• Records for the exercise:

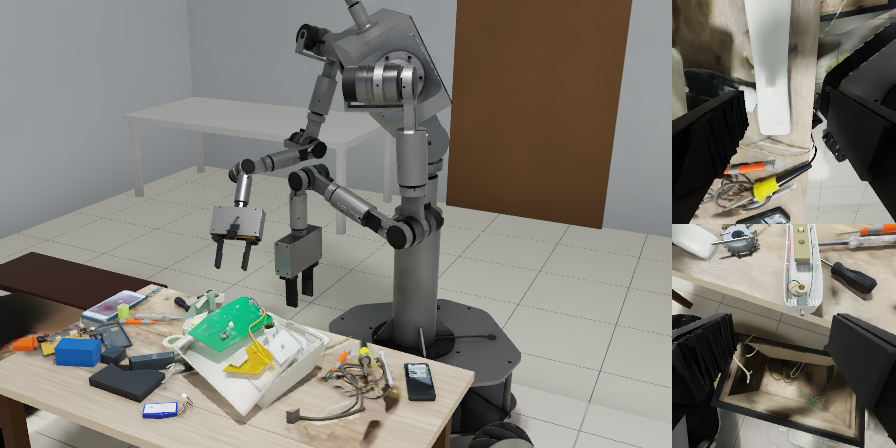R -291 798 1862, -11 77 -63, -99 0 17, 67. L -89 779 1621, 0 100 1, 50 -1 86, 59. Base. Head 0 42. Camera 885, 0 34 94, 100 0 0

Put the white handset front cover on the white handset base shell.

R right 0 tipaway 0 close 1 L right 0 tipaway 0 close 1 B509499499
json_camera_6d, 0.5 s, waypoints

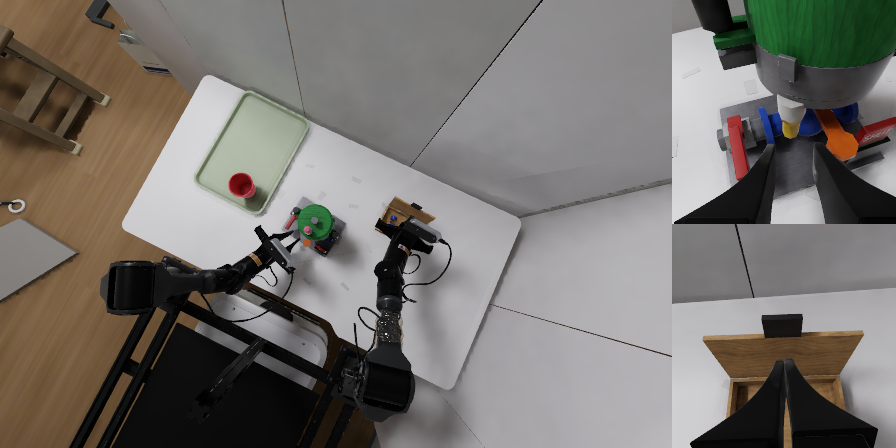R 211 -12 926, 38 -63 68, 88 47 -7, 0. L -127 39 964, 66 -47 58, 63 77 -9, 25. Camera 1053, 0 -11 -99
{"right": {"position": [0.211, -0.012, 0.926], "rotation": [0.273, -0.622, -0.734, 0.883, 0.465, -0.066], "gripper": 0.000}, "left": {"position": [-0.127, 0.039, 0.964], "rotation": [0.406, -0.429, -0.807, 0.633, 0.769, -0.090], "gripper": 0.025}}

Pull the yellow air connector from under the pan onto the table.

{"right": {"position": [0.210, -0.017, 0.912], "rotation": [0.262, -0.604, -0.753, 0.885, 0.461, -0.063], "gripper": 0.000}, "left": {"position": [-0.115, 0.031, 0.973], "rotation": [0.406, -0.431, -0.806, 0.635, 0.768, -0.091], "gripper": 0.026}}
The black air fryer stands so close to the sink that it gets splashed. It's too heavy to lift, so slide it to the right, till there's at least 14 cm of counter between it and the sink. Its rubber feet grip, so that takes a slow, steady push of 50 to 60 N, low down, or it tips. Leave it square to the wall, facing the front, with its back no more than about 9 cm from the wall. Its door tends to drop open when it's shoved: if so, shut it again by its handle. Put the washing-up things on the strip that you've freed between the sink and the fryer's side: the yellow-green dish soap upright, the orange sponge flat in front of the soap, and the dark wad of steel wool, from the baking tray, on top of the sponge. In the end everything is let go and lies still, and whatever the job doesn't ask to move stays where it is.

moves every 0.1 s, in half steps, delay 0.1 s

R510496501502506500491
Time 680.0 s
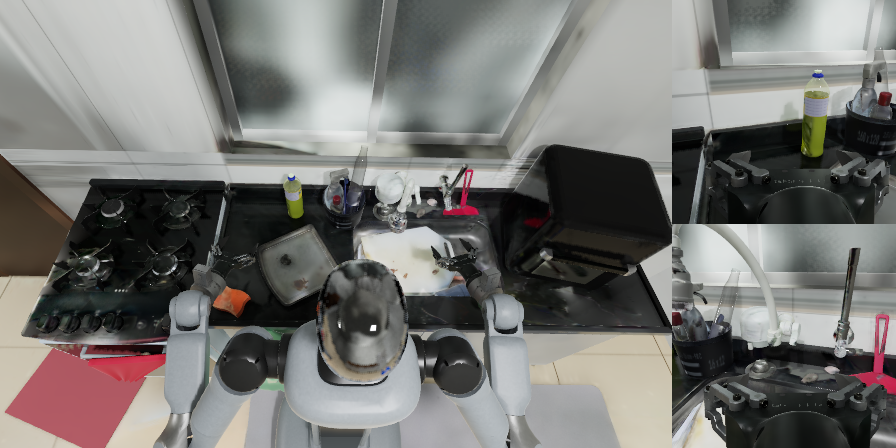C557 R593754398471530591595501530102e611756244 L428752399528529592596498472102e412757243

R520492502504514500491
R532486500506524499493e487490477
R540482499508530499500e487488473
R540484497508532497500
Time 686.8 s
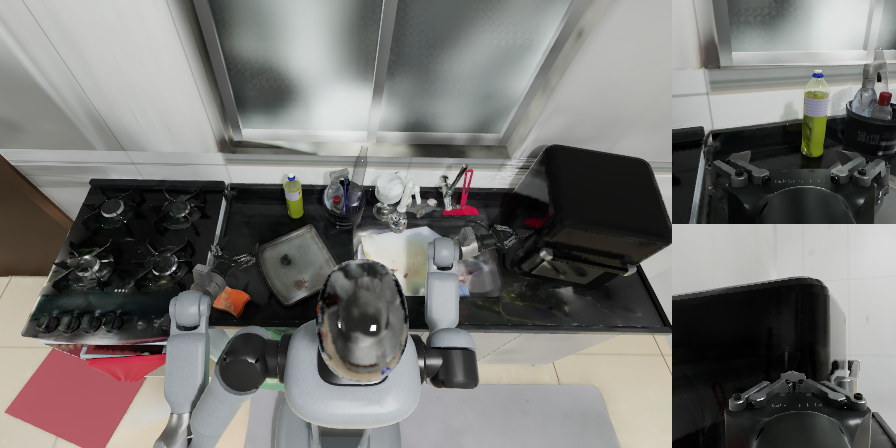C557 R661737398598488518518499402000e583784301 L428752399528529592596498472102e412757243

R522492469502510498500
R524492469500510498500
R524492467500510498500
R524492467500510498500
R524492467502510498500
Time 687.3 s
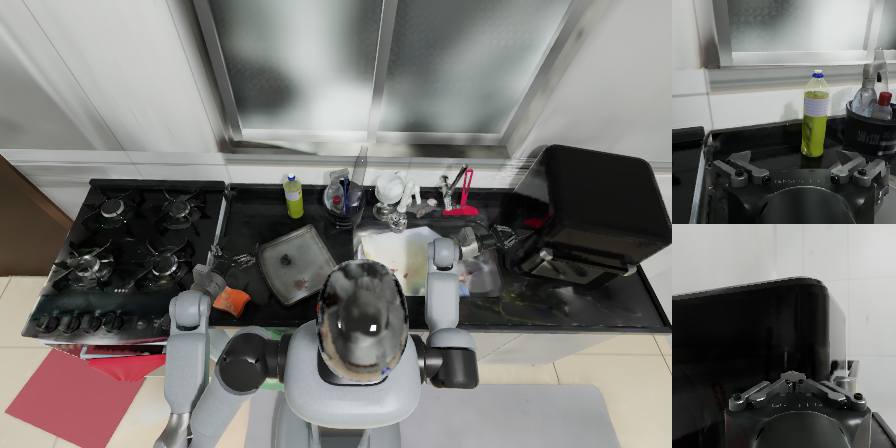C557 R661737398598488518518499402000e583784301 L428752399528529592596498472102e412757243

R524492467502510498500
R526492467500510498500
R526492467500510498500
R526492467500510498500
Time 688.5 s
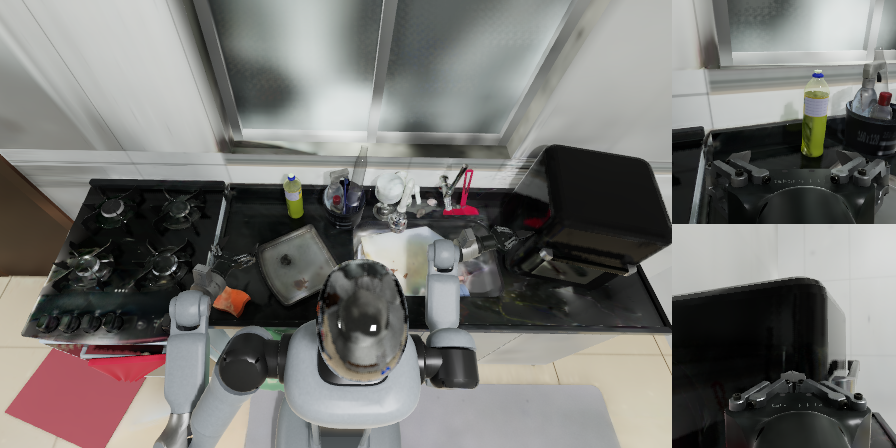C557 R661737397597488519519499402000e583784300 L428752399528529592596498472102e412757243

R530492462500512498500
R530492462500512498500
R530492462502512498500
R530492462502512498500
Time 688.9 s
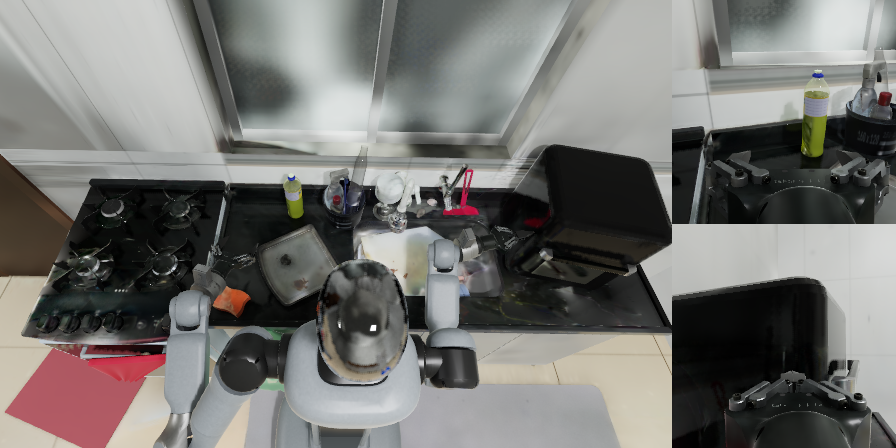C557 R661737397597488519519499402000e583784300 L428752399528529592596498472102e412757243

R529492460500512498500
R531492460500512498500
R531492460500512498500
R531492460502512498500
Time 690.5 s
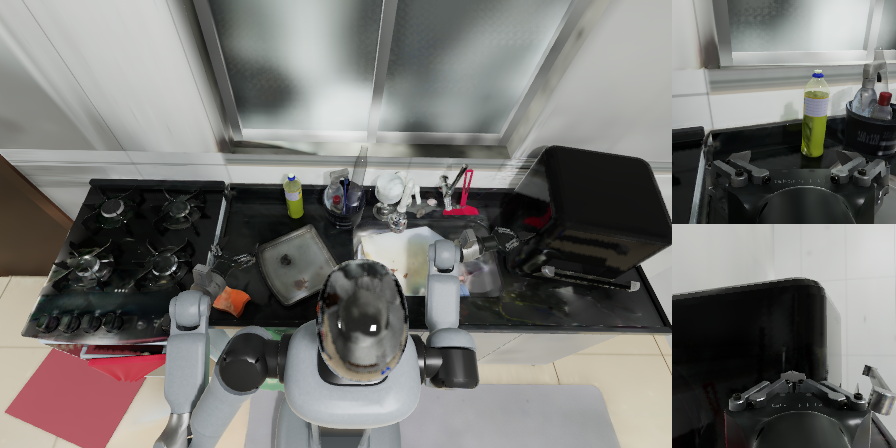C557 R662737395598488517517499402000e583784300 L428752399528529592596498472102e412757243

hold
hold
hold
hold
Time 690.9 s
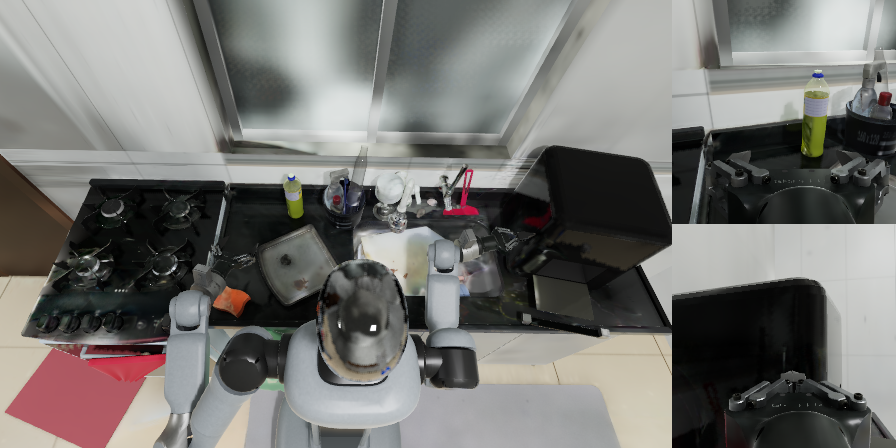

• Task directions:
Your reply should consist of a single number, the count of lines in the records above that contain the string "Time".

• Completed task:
7